Unleash the power of Python regular expressions

How to use the regular expression functions provided by the ‘re’ library to match, search, and replace text in your Python programs.

Regular expressions, or “regex,” is a system for finding complex patterns in text. Most every major language has support for regular expressions, whether as an add-on library or as a native library function.

Python comes with regex support out of the box, as part of its standard library. Here, we’ll take a quick tour of the Python regular expression library and how to get the most out of it. For more details about regular expressions generally, see this introduction in the Python documentation.

Python regex basics

To start using regexes in Python, simply import the Python regex library, re, which is included as part of Python’s standard library.

import re

The easiest way to use re is to make quick-and-dirty searches, using a particular regex against a particular string. Here is an easy example.

import re
text = 'b213 a13 x15'
print (re.search(r'a\d*\W', text)[0])

Here, we use the regular expression 'a\d*\W', which looks for the letter a followed by any number of digits and then whitespace. re.search() takes that regular expression and looks for the first match against it in the provided string text. In the above example, the match is a13.

When re makes one or more matches, it returns what is called a match object, which is a data structure that contains many details about the match. (More on match objects in a bit.)

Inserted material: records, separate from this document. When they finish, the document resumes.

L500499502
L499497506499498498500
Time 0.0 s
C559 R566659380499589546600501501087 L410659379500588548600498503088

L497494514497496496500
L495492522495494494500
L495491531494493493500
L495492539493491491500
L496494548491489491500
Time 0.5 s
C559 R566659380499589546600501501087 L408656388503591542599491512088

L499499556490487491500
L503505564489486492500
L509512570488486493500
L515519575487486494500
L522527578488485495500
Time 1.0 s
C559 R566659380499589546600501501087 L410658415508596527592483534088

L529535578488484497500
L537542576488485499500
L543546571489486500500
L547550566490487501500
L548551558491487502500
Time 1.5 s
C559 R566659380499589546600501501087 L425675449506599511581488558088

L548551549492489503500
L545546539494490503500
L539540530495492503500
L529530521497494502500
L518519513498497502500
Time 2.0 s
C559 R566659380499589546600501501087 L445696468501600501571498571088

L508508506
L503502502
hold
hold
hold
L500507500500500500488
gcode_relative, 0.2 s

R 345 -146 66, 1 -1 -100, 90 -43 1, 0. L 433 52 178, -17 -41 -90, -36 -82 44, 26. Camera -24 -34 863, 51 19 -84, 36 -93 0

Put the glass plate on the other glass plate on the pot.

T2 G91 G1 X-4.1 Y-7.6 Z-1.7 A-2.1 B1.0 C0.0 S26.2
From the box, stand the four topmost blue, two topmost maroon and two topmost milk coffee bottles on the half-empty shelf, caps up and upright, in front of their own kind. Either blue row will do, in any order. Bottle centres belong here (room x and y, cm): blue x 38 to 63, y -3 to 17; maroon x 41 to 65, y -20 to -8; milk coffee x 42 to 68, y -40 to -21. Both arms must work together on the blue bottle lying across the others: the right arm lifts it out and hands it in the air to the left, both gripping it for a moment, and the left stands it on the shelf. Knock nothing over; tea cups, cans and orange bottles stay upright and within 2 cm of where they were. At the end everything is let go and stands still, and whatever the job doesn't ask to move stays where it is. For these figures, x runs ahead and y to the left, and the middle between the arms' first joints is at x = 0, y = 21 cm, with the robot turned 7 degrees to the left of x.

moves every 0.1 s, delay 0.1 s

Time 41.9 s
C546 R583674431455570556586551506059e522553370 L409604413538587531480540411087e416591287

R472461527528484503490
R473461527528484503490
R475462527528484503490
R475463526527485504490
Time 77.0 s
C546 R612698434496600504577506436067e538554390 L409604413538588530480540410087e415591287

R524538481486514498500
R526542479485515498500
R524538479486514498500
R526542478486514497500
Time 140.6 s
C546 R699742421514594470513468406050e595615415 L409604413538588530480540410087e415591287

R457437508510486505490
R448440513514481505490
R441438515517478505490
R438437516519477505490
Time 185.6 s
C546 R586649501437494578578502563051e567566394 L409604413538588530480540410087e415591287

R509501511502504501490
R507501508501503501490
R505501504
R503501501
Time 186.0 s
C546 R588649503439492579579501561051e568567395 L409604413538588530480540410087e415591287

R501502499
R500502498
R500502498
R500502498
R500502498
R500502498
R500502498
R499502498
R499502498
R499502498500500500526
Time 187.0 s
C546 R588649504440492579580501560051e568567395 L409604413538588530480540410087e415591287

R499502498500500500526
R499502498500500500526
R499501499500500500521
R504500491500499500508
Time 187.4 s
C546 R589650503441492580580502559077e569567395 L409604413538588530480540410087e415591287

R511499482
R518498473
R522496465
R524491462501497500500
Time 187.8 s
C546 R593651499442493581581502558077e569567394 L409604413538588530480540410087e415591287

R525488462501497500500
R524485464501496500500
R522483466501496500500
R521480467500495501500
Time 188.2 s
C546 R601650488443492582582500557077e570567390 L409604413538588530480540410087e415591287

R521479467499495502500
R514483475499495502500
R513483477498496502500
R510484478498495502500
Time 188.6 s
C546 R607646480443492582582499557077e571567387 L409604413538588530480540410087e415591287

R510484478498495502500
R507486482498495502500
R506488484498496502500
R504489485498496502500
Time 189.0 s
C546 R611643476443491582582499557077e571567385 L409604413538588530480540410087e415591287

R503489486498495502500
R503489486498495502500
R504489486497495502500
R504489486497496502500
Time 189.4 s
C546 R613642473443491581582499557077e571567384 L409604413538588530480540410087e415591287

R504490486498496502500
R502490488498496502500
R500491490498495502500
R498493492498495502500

Most of the time, if you’re just looking for the first match, you can obtain it simply by indexing into the match object as we’ve done above (with the [0] index).

Finally, note that we used Python raw strings to construct our regex. This is because the syntax of a regex, since it uses backslashes, can conflict with the way ordinary strings are escaped in Python. The r prefix before the string tells the Python interpreter, “Don't interpret the backslashes as escape codes.”

More ways to match using Python regex

re.search() is not the only way to find patterns in text with re, and it’s far from the most flexible. These four other methods available in re might better fit your use case:

  • re.match() is like re.search(), but looks only for matches from the beginning of the string and nowhere else. This is useful if you know you’re not going to be scanning the rest of the string, and you want to optimize the matching method.
  • re.fullmatch() attempts to match the regex against the entire string, and only the entire string. Again, this optimizes the matching strategy in cases where you want an all-or-nothing match.
  • re.finditer() looks for all the matches available, and returns them in the form of a generator. Each iteration of the generator yields up a match object, one for each match found. This is useful if you are working with a large string that might yield a great many matches, and you want to conserve memory by creating and consuming one match object at a time.
  • re.findall() looks for all matches, like re.finditer(), but returns the matches as a simple list. If you don’t want to bother with all the details of working with match objects, you can just use re.findall() to produce a Python list of all the matches found. The downside is that the list is generated all at once, not incrementally, so may not be ideal for large strings that generate many matches.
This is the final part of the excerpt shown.